All this was a bit disheartening, so I needed a revenge. The way APL documentation is organized is a bit strange. Right after the introduction chapters, the documentation explains what APL auxiliary processors are and how to implement ones. In short, auxiliary processors are a way to escape the work environment and communicate with the operating system and/or hardware. So, I decided to implement an auxiliary processor that calculates matrix determinant using 8087 coprocessor. This time I decided to use Bareiss algorithm. Due to the technical limitations of auxiliary processors I had to constrain the matix elements to integers in the range -32768 to 32767. Not a fair play, but it was all about revenge. The actual implementation is a bit naive and not well optimized, but I was currious how well the built-in APL functions utilize the math coprocessor. My expectation was that my implementation will be on par with IBM implementation.

PERF measures the implementation provided by IBM, PERF2 measures my implementation in APL, and PERF3 measures my implementation in 8087 assembly. As someone who wrote professionally for few years performance and memory profilers I have to make the disclaimer that I also measure the time for ⌷PK to access 0040:006C and that the DOS timer frequency is 18.2065 Hz which for this particular scenario is good enough. Using ⌷PK provided much more stable times than using ⌷AI. Interestingly, the actual values on my IBM PC clone are slightly higher, which only shows that while 86Box is faster, it is a quite precise emulator. Having said that, I was very surprised. As I said, my Bareiss implementation is a bit naive and there is a lot of room for optimizations. Still, it is almost 9 times faster. This is a sure sign that APL uses 8087 sporadically, probably for some very narrow scenarios, like sine/cosine (using ○ circular function) or logarithm (using ⍟ function). You can find the source code and floppy disk image here.
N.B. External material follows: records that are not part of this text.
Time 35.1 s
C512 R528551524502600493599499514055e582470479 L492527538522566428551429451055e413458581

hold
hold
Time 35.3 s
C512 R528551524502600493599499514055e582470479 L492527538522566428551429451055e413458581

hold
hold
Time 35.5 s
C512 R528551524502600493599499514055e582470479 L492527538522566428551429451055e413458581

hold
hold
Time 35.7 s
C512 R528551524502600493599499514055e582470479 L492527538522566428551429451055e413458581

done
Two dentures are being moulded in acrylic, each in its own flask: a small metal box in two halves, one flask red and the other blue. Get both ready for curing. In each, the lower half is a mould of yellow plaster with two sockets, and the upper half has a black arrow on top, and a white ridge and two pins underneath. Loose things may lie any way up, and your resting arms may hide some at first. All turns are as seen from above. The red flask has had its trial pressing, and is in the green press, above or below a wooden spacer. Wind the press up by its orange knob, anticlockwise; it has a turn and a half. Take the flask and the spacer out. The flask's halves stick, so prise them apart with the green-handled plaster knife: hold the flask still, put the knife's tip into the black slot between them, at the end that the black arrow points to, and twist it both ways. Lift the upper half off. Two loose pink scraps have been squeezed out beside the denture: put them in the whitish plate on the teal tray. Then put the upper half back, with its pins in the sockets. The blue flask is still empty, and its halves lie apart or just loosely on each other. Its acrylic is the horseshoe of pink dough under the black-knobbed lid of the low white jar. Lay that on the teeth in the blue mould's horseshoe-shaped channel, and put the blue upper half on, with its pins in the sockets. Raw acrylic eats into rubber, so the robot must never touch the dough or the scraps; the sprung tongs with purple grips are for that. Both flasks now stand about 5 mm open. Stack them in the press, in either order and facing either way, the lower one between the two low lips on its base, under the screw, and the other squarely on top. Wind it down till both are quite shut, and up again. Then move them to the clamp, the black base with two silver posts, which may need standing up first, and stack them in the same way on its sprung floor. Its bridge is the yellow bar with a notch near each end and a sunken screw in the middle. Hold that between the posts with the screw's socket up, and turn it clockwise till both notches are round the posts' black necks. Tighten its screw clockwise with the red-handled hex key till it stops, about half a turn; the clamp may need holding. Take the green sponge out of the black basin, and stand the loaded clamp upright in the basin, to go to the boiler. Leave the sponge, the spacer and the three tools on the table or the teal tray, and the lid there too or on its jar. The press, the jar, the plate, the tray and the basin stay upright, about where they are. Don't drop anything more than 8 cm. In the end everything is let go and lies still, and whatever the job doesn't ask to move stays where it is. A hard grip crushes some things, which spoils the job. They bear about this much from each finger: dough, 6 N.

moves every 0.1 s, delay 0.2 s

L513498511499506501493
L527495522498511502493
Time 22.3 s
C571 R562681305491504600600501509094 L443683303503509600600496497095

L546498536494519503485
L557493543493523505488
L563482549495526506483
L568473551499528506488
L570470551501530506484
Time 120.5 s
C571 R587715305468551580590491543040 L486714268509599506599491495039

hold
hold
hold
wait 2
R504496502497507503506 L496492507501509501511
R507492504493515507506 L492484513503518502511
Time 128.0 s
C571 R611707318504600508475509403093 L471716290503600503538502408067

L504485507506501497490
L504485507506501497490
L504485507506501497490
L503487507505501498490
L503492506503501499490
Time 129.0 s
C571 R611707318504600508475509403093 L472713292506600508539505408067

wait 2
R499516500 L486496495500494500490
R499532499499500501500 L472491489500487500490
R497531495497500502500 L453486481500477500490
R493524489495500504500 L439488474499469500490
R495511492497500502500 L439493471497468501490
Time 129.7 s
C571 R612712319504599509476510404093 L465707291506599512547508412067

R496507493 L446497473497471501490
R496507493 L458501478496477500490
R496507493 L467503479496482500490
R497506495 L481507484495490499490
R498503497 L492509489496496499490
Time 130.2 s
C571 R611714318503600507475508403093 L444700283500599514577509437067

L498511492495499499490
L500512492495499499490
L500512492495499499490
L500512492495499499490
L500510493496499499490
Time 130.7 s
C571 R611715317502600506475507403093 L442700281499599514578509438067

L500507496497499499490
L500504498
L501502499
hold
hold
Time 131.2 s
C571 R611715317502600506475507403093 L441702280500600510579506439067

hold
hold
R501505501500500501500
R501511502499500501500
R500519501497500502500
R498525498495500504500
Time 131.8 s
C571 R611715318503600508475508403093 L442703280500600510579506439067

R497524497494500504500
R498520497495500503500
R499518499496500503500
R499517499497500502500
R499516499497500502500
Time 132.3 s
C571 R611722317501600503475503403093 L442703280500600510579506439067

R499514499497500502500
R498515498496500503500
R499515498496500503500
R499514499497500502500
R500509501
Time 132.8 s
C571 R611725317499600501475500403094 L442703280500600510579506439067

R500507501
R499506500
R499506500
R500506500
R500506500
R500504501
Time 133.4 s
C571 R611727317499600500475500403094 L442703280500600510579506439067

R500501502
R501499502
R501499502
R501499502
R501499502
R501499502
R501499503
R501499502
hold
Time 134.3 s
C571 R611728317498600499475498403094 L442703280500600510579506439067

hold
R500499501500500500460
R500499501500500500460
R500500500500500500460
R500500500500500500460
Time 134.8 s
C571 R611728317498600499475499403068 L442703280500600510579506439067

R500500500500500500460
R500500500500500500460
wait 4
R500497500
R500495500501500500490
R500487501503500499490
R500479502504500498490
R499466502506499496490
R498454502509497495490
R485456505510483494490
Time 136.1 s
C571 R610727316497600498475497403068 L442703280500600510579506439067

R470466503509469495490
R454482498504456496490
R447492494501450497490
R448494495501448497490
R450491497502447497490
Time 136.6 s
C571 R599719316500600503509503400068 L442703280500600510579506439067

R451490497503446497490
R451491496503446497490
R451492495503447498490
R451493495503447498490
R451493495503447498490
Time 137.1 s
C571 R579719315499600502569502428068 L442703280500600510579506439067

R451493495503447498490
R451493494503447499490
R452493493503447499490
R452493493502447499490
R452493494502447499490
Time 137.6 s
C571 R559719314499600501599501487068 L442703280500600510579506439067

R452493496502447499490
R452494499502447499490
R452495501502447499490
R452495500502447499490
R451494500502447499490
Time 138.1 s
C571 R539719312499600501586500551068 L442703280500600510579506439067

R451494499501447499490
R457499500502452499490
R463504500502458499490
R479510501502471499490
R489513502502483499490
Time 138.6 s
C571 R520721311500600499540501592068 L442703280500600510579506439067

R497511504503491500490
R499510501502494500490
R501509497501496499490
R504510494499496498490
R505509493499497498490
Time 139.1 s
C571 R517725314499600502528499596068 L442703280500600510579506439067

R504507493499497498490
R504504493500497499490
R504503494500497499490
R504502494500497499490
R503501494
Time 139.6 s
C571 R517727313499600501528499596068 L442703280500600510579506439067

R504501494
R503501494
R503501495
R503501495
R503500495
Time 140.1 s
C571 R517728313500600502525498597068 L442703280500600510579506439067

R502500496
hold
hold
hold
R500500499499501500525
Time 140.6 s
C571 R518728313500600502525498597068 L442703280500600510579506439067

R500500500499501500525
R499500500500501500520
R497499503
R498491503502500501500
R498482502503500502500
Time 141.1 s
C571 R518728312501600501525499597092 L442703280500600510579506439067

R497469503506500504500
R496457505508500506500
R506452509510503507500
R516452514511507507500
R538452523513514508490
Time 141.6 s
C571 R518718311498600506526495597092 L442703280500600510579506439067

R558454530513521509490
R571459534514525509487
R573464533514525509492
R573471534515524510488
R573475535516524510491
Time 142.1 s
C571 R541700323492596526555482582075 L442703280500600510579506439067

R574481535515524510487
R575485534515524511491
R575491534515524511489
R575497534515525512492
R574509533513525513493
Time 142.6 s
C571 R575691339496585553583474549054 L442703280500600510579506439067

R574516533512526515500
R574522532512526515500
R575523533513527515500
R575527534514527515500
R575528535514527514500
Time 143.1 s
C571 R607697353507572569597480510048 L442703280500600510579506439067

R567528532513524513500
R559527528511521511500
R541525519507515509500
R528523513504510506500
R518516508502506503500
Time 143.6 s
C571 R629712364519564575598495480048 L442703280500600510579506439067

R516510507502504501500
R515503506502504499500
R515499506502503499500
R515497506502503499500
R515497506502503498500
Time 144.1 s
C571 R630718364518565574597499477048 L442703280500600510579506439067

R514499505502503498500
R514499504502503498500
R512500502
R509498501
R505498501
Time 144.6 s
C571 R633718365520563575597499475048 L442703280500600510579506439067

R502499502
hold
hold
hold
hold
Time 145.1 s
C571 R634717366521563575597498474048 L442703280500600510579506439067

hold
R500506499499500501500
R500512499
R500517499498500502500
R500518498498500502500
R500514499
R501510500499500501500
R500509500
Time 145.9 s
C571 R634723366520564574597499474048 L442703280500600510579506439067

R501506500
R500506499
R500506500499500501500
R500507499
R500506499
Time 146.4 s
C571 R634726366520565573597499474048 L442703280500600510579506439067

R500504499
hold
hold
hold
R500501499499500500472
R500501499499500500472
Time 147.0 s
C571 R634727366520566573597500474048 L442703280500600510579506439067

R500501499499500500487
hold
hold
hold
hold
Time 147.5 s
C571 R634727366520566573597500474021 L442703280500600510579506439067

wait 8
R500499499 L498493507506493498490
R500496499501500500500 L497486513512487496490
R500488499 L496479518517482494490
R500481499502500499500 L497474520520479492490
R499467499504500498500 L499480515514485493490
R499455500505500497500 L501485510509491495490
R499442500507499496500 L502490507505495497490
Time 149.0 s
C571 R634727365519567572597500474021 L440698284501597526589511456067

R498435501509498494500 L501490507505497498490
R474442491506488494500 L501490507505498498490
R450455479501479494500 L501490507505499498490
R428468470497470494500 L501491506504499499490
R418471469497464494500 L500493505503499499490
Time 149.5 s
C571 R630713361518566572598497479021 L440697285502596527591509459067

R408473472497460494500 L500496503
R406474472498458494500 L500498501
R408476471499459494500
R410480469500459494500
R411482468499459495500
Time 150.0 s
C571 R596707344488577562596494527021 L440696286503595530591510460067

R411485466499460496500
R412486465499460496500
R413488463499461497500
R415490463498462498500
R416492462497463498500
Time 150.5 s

In conclusion, I think IBM Personal Computer APL version 1.00 was good enough product for its time. My main concern is that writing performant APL is harder compared to other languages I know. In hindsight the requirement for custom keyboard layout also didn’t help APL to become more popular. Having said that, APL is a niche language, but still used in some financial organizations. While there are reports that it is still used for data analysis and scientific computing, my research shows that it is extremely rare.